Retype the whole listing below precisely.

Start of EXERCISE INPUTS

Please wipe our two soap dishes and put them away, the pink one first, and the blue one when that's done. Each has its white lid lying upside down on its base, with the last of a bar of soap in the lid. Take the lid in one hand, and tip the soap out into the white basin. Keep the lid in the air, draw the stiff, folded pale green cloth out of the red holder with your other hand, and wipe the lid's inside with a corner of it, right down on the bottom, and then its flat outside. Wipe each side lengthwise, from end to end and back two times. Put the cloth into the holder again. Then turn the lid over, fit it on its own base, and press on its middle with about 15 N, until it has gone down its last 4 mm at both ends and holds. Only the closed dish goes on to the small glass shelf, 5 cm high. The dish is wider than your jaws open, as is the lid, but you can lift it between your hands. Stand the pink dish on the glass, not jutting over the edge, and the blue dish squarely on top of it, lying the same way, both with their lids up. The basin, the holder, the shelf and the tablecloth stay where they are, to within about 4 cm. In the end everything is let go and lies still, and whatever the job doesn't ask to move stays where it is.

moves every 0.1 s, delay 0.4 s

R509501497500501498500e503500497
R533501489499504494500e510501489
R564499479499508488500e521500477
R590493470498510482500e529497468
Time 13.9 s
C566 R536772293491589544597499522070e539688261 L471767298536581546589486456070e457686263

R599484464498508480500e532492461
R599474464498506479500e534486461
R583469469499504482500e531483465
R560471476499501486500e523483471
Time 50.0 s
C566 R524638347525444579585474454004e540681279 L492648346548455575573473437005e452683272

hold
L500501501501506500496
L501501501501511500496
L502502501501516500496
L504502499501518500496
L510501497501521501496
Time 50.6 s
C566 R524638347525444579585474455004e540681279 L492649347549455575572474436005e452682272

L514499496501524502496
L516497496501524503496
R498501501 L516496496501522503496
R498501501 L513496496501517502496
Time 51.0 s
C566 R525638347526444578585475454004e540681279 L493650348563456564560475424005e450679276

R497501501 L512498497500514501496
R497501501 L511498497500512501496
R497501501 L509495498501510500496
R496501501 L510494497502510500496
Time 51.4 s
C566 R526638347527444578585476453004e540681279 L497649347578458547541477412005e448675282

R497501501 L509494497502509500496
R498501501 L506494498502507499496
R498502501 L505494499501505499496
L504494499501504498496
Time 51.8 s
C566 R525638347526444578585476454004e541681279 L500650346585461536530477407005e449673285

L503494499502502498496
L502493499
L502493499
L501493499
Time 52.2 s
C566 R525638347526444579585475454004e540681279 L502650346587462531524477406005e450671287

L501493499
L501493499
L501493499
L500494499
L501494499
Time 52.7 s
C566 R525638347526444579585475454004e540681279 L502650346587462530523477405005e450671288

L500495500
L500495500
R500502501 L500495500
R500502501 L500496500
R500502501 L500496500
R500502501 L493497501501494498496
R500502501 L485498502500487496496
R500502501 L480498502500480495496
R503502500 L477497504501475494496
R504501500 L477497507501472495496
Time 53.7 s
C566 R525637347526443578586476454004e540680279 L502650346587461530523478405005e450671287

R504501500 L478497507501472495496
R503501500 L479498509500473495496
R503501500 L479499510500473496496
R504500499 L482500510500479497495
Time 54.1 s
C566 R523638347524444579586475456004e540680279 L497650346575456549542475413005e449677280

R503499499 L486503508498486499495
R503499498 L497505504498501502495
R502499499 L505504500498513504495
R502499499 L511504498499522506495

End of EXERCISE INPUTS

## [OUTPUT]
Please wipe our two soap dishes and put them away, the pink one first, and the blue one when that's done. Each has its white lid lying upside down on its base, with the last of a bar of soap in the lid. Take the lid in one hand, and tip the soap out into the white basin. Keep the lid in the air, draw the stiff, folded pale green cloth out of the red holder with your other hand, and wipe the lid's inside with a corner of it, right down on the bottom, and then its flat outside. Wipe each side lengthwise, from end to end and back two times. Put the cloth into the holder again. Then turn the lid over, fit it on its own base, and press on its middle with about 15 N, until it has gone down its last 4 mm at both ends and holds. Only the closed dish goes on to the small glass shelf, 5 cm high. The dish is wider than your jaws open, as is the lid, but you can lift it between your hands. Stand the pink dish on the glass, not jutting over the edge, and the blue dish squarely on top of it, lying the same way, both with their lids up. The basin, the holder, the shelf and the tablecloth stay where they are, to within about 4 cm. In the end everything is let go and lies still, and whatever the job doesn't ask to move stays where it is.

moves every 0.1 s, delay 0.4 s

R509501497500501498500e503500497
R533501489499504494500e510501489
R564499479499508488500e521500477
R590493470498510482500e529497468
Time 13.9 s
C566 R536772293491589544597499522070e539688261 L471767298536581546589486456070e457686263

R599484464498508480500e532492461
R599474464498506479500e534486461
R583469469499504482500e531483465
R560471476499501486500e523483471
Time 50.0 s
C566 R524638347525444579585474454004e540681279 L492648346548455575573473437005e452683272

hold
L500501501501506500496
L501501501501511500496
L502502501501516500496
L504502499501518500496
L510501497501521501496
Time 50.6 s
C566 R524638347525444579585474455004e540681279 L492649347549455575572474436005e452682272

L514499496501524502496
L516497496501524503496
R498501501 L516496496501522503496
R498501501 L513496496501517502496
Time 51.0 s
C566 R525638347526444578585475454004e540681279 L493650348563456564560475424005e450679276

R497501501 L512498497500514501496
R497501501 L511498497500512501496
R497501501 L509495498501510500496
R496501501 L510494497502510500496
Time 51.4 s
C566 R526638347527444578585476453004e540681279 L497649347578458547541477412005e448675282

R497501501 L509494497502509500496
R498501501 L506494498502507499496
R498502501 L505494499501505499496
L504494499501504498496
Time 51.8 s
C566 R525638347526444578585476454004e541681279 L500650346585461536530477407005e449673285

L503494499502502498496
L502493499
L502493499
L501493499
Time 52.2 s
C566 R525638347526444579585475454004e540681279 L502650346587462531524477406005e450671287

L501493499
L501493499
L501493499
L500494499
L501494499
Time 52.7 s
C566 R525638347526444579585475454004e540681279 L502650346587462530523477405005e450671288

L500495500
L500495500
R500502501 L500495500
R500502501 L500496500
R500502501 L500496500
R500502501 L493497501501494498496
R500502501 L485498502500487496496
R500502501 L480498502500480495496
R503502500 L477497504501475494496
R504501500 L477497507501472495496
Time 53.7 s
C566 R525637347526443578586476454004e540680279 L502650346587461530523478405005e450671287

R504501500 L478497507501472495496
R503501500 L479498509500473495496
R503501500 L479499510500473496496
R504500499 L482500510500479497495
Time 54.1 s
C566 R523638347524444579586475456004e540680279 L497650346575456549542475413005e449677280

R503499499 L486503508498486499495
R503499498 L497505504498501502495
R502499499 L505504500498513504495
R502499499 L511504498499522506495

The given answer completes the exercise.